Input (images/video)
│
▼
┌─────────────────┐
│ U-Net Model │ Semantic segmentation
│ (PyTorch) │ → binary or 3-class mask
└────────┬────────┘
│
▼
┌─────────────────┐
│ Connected │ Instance segmentation
│ Components │ → individual frond masks
└────────┬────────┘
│
▼
┌─────────────────┐
│ btrack │ Bayesian tracking with
│ (Kalman + HMM) │ Kalman filter
└────────┬────────┘
│
▼
┌─────────────────┐
│ Track Stitching│ Merge fragmented tracks
│ + Lineage │ Detect budding events
└────────┬────────┘
│
▼
┌─────────────────┐
│ Cluster │ Group by spatial location
│ Analysis │ (KMeans / hierarchical)
└────────┬────────┘
│
▼
┌─────────────────┐
│ Visualization │ Figures, plots, GIFs,
│ & Statistics │ CSV exports
└─────────────────┘
The pipeline generates the following in OUTPUT_DIR:
| Output | Description |
|---|---|
unified_tracking_data.csv |
All detections with track IDs, areas, centroids, and time |
lineage_data.csv |
Parent-child relationships from budding events |
cluster_*_population_smoothed.csv |
Filtered population counts per cluster |
segmentation_overlay.mp4 |
Video with colored instance masks and bounding boxes |
cluster_timeline_*.gif |
Animated GIF of cluster evolution |
population_plot.png |
Smoothed population count over time |
area_over_time.png |
Individual growth trajectories |
trajectories.png |
Movement paths of tracked fronds |
doubling_time.png |
Doubling time analysis |
generation_distribution.png |
Size distribution by generation |
If .pt files are tiny (~130 bytes) and contain text like version https://git-lfs.github.com/spec/v1, Git LFS did not download them:
git lfs pullThe notebook expects to be run from the paper_analysis/ directory.
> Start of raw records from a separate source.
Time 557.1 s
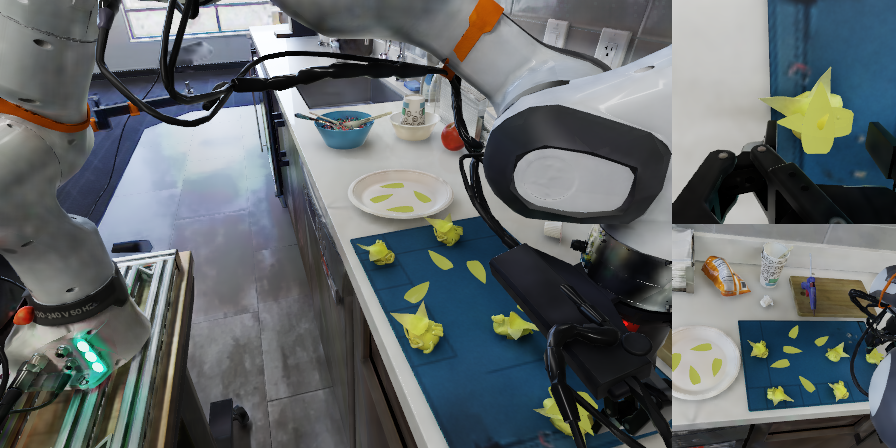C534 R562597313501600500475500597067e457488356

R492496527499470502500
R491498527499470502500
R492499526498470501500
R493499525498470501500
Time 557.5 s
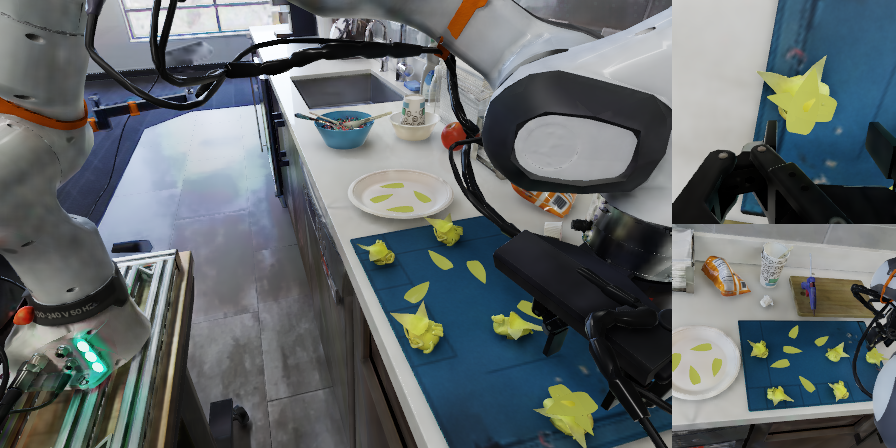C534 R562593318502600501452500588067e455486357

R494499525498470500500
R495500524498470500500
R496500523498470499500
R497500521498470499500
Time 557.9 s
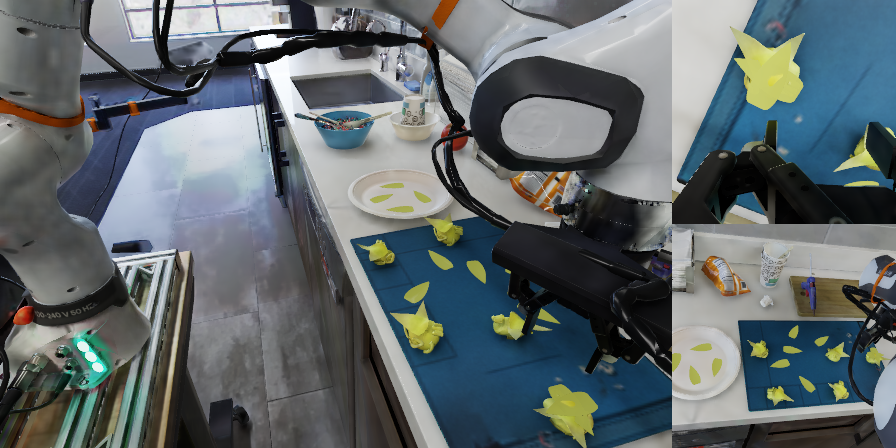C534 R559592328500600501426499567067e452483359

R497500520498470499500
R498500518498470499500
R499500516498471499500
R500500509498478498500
Either:
- Open the notebook directly from
paper_analysis/ - Or add the path in the notebook before imports:
import sys sys.path.insert(0, '/path/to/Deepweed/paper_analysis')
Make sure you installed btrack >= 0.7:
pip install btrackVerify your PyTorch sees the GPU:
import torch
print(torch.cuda.is_available()) # Should print True
print(torch.cuda.get_device_name(0))If False, reinstall PyTorch with the correct CUDA version (see GPU Support).
The pipeline works on CPU — it will just be slower.
Ensure your OpenCV build supports the video codec:
pip install opencv-python-headless # or: pip install opencv-pythonFor AVI files with specific codecs, you may need system-level codec libraries (e.g., FFmpeg):
# macOS
brew install ffmpeg
# Ubuntu/Debian
sudo apt-get install ffmpeg- Set
FRAME_LIMITto a smaller number in the configuration cell to process fewer frames. - Use CPU instead of GPU if GPU memory is limited (the notebook auto-detects and falls back to CPU).
See the LICENSE file for details.
If you use this tool in your research, please cite the associated paper. (Citation details to be added upon publication.)